Hello, Thanks for your article, absolutely a great help! But I have a question, you used "Y_pred = regressor.predict(X_test)" but "regressor" is not defined before, could you please explain what is that? Thanks!

Alex 02 Jun, 2022

Hello! Firstly thanks for this awesome project! I'm try to simulate your code for a school project, In point 7 (Test Datasheet) when you do the "for I in range( 60, input.shape[0]" I have a mistake in the code. --> AttributeError: 'list' object has no attribute 'shape' Is it posible that you have installed library or something similar.

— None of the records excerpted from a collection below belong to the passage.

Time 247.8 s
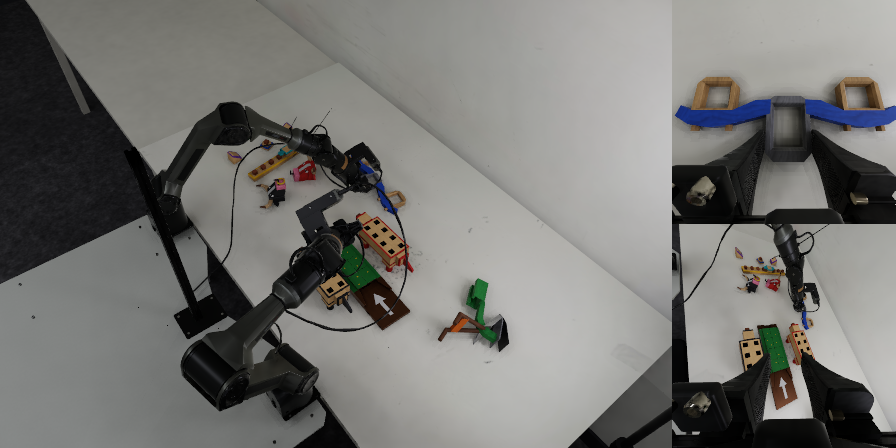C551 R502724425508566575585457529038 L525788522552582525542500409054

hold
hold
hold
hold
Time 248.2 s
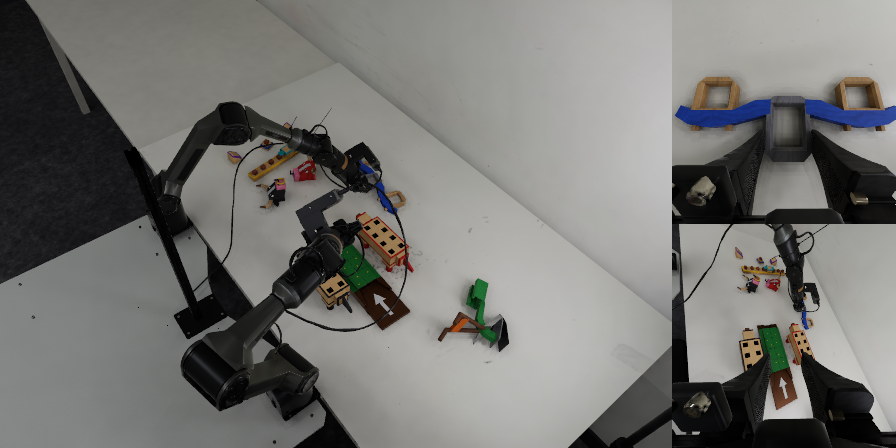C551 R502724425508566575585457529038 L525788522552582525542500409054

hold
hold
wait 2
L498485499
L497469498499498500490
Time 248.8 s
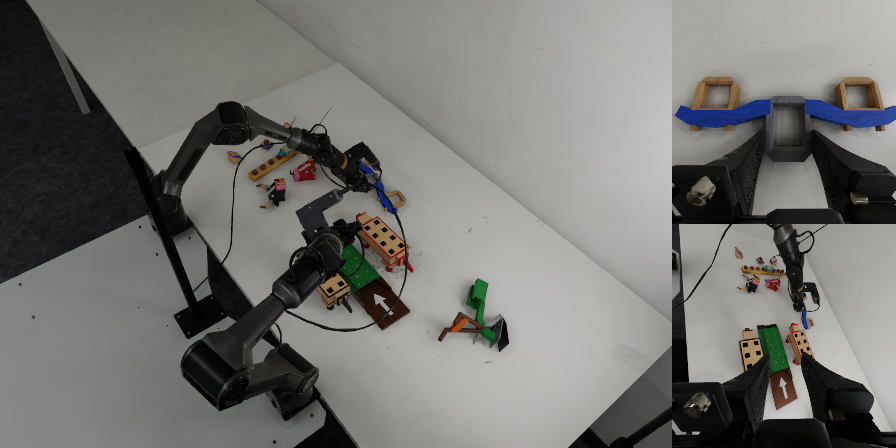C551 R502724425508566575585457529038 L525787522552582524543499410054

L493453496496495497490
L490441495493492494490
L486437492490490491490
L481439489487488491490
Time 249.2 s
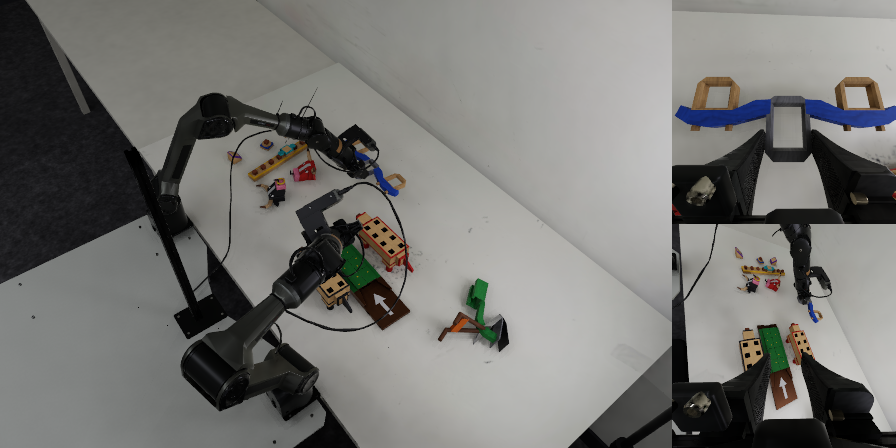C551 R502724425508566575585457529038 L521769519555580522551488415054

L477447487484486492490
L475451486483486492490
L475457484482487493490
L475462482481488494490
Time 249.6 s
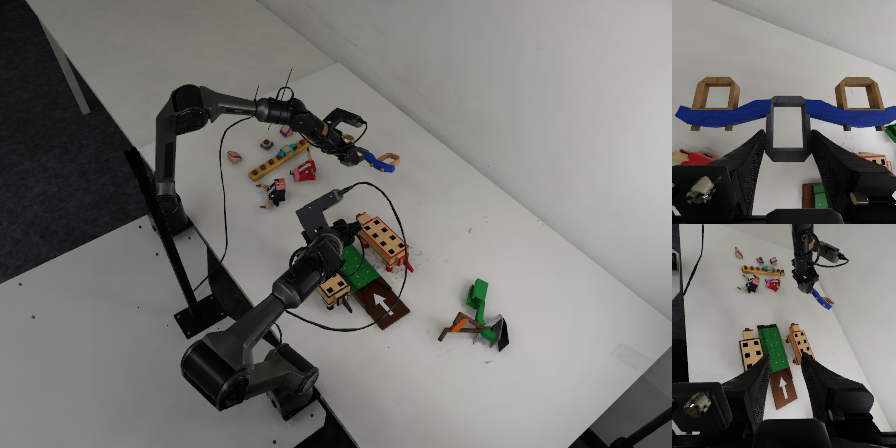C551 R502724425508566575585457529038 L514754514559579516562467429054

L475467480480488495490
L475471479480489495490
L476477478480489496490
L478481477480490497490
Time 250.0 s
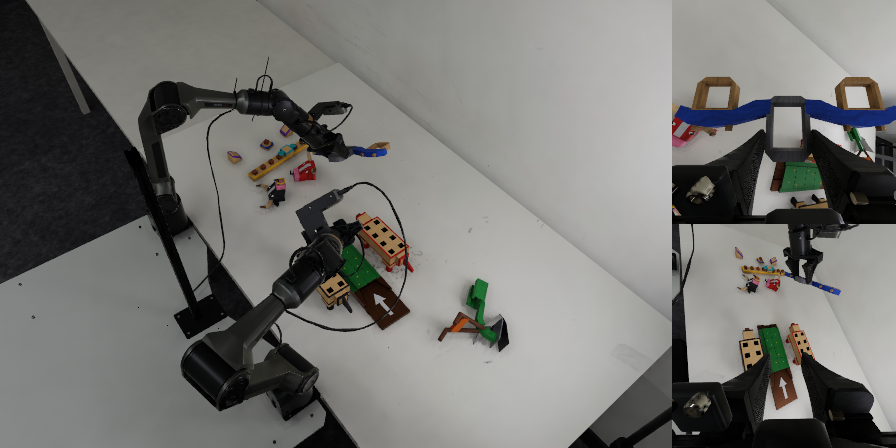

Thanks in advanced for you time.

ErikD 28 Sep, 2022

I like this article (I think it gives very useful insight into preparing data and evaluation etc), but I have doubts about the conclusion in this specific context (market prediction using only market 'candlesticks' data). I mean LSTMs are indeed very useful, but at the end we see a graph that follows the actual market trend seemingly nicely. But I don't think the 'predicted' graph is a full prediction all the way from the beginning, but instead a prediction per timestep compared to the actual data at that particular timestep. And that looks way off all the way through. (If I'm wrong here, then feel free to disregard the rest of my post) So my conclusion would be that this model doesn't seem to have much significant predictive value at all. It would've been quite magical with that limited data and that little training, and to be honest it's quite impressive how much the model doesn't screw up after only 20 epochs of training. But it is what it is imho.